Sernova, based in London, Ont., has patients in a trial of its cell pouch device, which creates an organlike environment to “function like a mini pancreas,” says Philip Toleikis, the company’s president and chief executive officer. Sernova says the first two patients in the study, amazingly, no longer need insulin.
But many questions remain, according to Linklater. What is the ideal source for insulin-producing cells? How can one best avoid the body’s natural immunosuppression? How long will cell therapies last?
To save more lives, public policy expert Esther Krofah of FasterCures, a Washington, D.C., think tank, says science needs to accelerate diabetes research in the same way Pfizer-BioNTech and Moderna developed their pioneering mRNA COVID-19 vaccines.
Distributing COVID-19 vaccines so quickly was the “medical parallel of a man landing on the moon,” say experts. In the U.S., Operation Warp Speed involved clinical trials simultaneously rather than sequentially, manufacturing the vaccine at the same time and authorizing the vaccine under “emergency use,” said Krofah.
“This is an extremely optimistic time for biomedical research,” she added. “But we need to keep pandemic research paradigms and platforms active.”
Diabetes researchers can shorten the search for a cure by formalizing collaboration, accelerating collection and use of real-world data, communicating more regularly with regulators and trying new ways of conducting clinical trials, said Krofah.
Canada needs to support “hubs” of research teams, and attract the best and the brightest minds to careers in diabetes research, says Dr.

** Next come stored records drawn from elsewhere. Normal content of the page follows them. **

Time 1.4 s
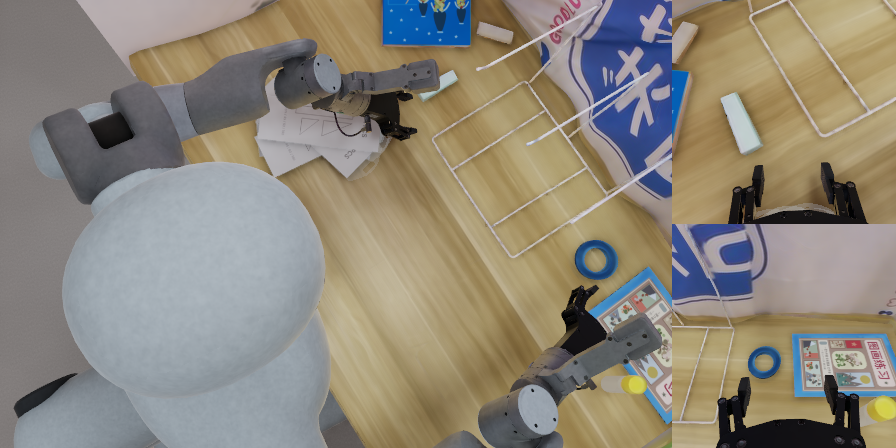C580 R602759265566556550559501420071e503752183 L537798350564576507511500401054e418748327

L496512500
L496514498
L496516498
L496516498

Seema Nagpal, vice-president of science and policy for Diabetes Canada.
Researchers also need money.
Toleikis said funding from the National Research Council was instrumental in Sernova being able to start clinical trials, as were grants from the Juvenile Diabetes Research Foundation. “They believed in us before our investors did.”
Money is also the key to speed for ViaCyte, said chief medical officer Howard Foyt, because it allows researchers to take more risks and test a variety of approaches more often.
Lisa lifts her sweater to show me her newest insulin pump and checks her blood-sugar on her phone app. Her personal quest for a cure, “The Human Trial,” will open in theatres in person and virtually in June.
She hopes it will motivate audiences to get as hungry for breakthroughs as she is.
“I know diabetes will be cured. We’re so close.”